Shinji Iyama

Study of bone formation around dense hydroxyapatite implants using light microscopy, image processing and confocal laser scanning microscopy

The bone reaction to hydroxyapatite (HA) implants inserted transcortically and extending into the medullary canal of rat tibiae was quantitatively assessed using light microscopy, confocal laser scanning microscopy and an image processing system. Sixty-five male rats (6 weeks old) were divided into two groups, 60 for histological observation and image analysis and five for time-labelling. In the histological observation, control sections of 168 days showed a few bone trabeculae in the fatty bone marrow, and Ti implants had become gradually encapsulated with a thick bone tissue layer; however, HA implants became almost completely encapsulated with a thin bone tissue layer during the 168 day experimental period. Histometrical analysis of the percent bone contact revealed that Ti implants showed a continuous increasing curve, and HA implants showed rapid increase in the initial healing period up to 14 days, with 96% bone contact reaching a plateau at 84 days after operation. There was a significant difference in the percent of bone contact between Ti and HA implants throughout the experimental period. Confocal laser scanning microscopic observations revealed the presence of calcein at the 14th day and only slight alizarin colour layer in the bone tissue at the 28th day, both indicating bone formation. These findings suggest that the activity of bone formation was higher at the 14th day than at the 28th day. Also, the percentage of bone contact of HA is superior to titanium throughout the experimental period, and the ascending patterns of both implants are quite different to each other.

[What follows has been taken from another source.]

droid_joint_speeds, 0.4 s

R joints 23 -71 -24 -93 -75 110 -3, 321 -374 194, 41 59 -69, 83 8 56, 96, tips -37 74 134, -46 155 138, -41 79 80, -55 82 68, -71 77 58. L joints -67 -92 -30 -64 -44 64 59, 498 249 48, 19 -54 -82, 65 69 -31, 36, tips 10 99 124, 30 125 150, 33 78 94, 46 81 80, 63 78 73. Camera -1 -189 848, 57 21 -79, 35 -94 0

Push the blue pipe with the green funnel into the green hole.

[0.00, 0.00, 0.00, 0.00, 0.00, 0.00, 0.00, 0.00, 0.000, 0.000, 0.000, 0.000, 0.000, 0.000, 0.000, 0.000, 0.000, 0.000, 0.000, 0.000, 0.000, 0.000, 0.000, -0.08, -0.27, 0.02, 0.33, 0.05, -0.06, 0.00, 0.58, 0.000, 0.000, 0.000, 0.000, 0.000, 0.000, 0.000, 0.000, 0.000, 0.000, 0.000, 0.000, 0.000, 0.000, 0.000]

Long-term evaluation of bone-titanium interface in rat tibiae using light microscopy, transmission electron microscopy, and image processing

We conducted a 2-year histologic and histometric evaluation of the tibial bone-titanium (Ti) implant interface in male rats. Thirty male 6-week-old rats were used in this study. They were divided into two groups: 15 for day 28 and 15 for day 730. Microscopic observation at day 28 revealed that the newly formed bone around the implant almost surrounded the implant, but fibroblastlike cells were interposed in some histologic sections. At day 730, in contrast, such cells were rarely seen, and the bone around the implant presented a lamellar structure. Transmission electron microscopic observation at day 28 disclosed mature or poorly mineralized bone near the implant; however, an electron-dense amorphous zone about 50 nm in thickness was interposed between the bone and Ti. In places slender cells were interposed between the bone and Ti. The amorphous zone was also observed at the cell-Ti interface. At day 730, a poorly mineralized layer remained in some areas between the mature bone and the titanium, and the interposed amorphous zone was still observed. Occasionally, a 200-nm-thick layer, thought to be cell remnant, was seen. As calculated in an image-processing, system analysis, the percent bone contact and the thickness and area of the surrounding bone for the Ti implant at day 28 were 43.6%, 30.4 microns, and 0.10 mm2, respectively, and those at day 730 were 89.9%, 53.5 microns, and 0.19 mm2, respectively. In summary, although the passage of time may affect bone maturity, interfacial cells remain at the bone-Ti interface as a uniform layer together with unmineralized bone.

Histopathologic Observations of Tissue Reaction to Three Kinds of Membrane Placed on the Bone Defects around Implants.

The purpose of this study was to investigate the tissue reaction to three kinds of membranes, Gore-Tex Augmentation Material (GTAM), Vicryl, and Dura Mater, placed on bone defects around the titanium implants. Nine adult dogs weighing 15kg were used in this study. The dogs were sacrificed either 2, 4, or 12 weeks after placement. Vicryl was exposed 2 weeks after placement. Histologically, it was found that Vicryl was completely resorbed, Dura Mater was replaced with connective tissue at 12 weeks, and bone defects using GTAM and Dura Mater but not Vicryl were partially filled with newly-formed bone tissue. Active bone formation was observed in the space between membranes and pre-existing bone tissue.